Suponiendo que alguien pudiera presentarse virgen de conocimiento previo de esta noche improvisada, suponiendo que se pudiera evocar en una total inocencia la noche del estreno, el público se hallaría ya desde los primeros instantes en algo tan inusitado que resultaría desconcertante: una representación que no comienza, un director que se explica, que interrumpe desde su butaca en la platea, que sube al escenario, que muestra los cambios de escena, unos actores que abandonan la escena y trasladan sus personajes o a ellos mismos a la sala, a los palcos o al foyer; una obra que rompe la unidad de acción dando a escoger al público seguirla fuera de la sala o quedándose en la misma.
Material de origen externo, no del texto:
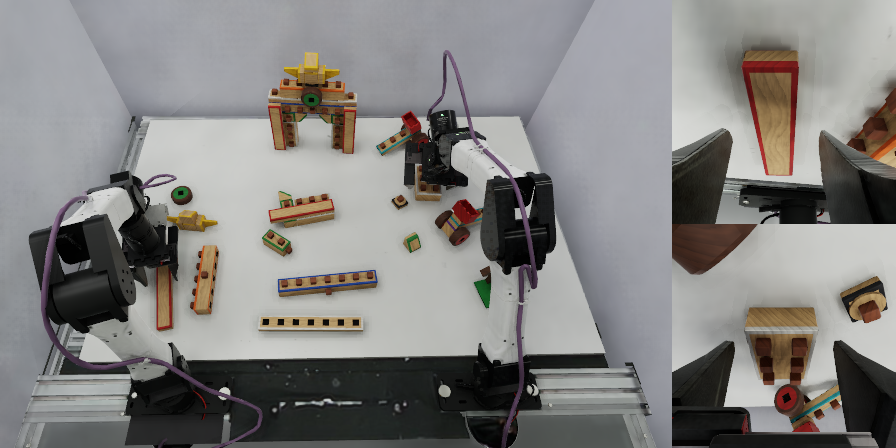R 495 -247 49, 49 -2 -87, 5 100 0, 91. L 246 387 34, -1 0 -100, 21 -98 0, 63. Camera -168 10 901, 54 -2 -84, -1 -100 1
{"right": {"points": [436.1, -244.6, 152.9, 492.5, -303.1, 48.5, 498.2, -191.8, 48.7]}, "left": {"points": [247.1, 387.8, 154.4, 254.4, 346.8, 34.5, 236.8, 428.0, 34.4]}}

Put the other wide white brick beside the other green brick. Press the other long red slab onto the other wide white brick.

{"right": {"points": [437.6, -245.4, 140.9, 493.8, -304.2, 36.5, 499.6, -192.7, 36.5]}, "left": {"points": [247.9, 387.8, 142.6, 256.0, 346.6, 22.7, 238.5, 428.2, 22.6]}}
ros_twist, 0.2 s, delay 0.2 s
En resumen, unas transgresiones que hoy día se han convertido en lugares comunes, pero que en manos de Pirandello tienen finalidades concretas y precisas, como son las de difuminar los límites entre la realidad teatral, la realidad de la representación y el conflicto entre la interpretación y la pura vida: «¿Cómo quiere que pensemos en su teatro, nosotros, si hemos de vivir?» «¡Cuando se vive una pasión, he aquí el verdadero teatro [...] La vida que nace no la ordena nadie. ¡La ha de obedecer hasta el escritor! ¡Eso es, obedecer, obedecer! ¡Y fuera aquel que la quiere mandar!»
En este punto, el director, que ha insistido en que la improvisación se siga a toda costa pero dentro de unas escenas previstas, es expulsado de la sala, cuando los actores han decidido que si hay que improvisar a toda costa, es necesario entonces vivir el papel, y que esa vivencia puede llegar a transgredir cualquier planificación.
Es un cúmulo de reflexiones las que se viven en este representar: lo prescindible del autor, y en cambio lo necesario de su actuación para mantener bajo control la exuberancia que los sentimientos de la interpretación pueden derivar; el conflicto de autoría entre el dramaturgo, el escritor y los actores; la superación del artificio por la naturalidad; la antítesis entre forma y vida; el extremo peligro de la exaltación de los sentimientos frente al texto frío; la mutabilidad de cualquier representación teatral dependiente de sus actores; hasta la historia que se representa, y que puede parecer mera anécdota frente a la que se le superpone creada por los actores, el director y el texto (o la falta de él) del autor, no es sino un reflejo más, en este juego de espejos, a veces deformante, de los auténticos motivos de la obra, en la que no faltan el drama, los momentos de comedia, el debate y el absurdo.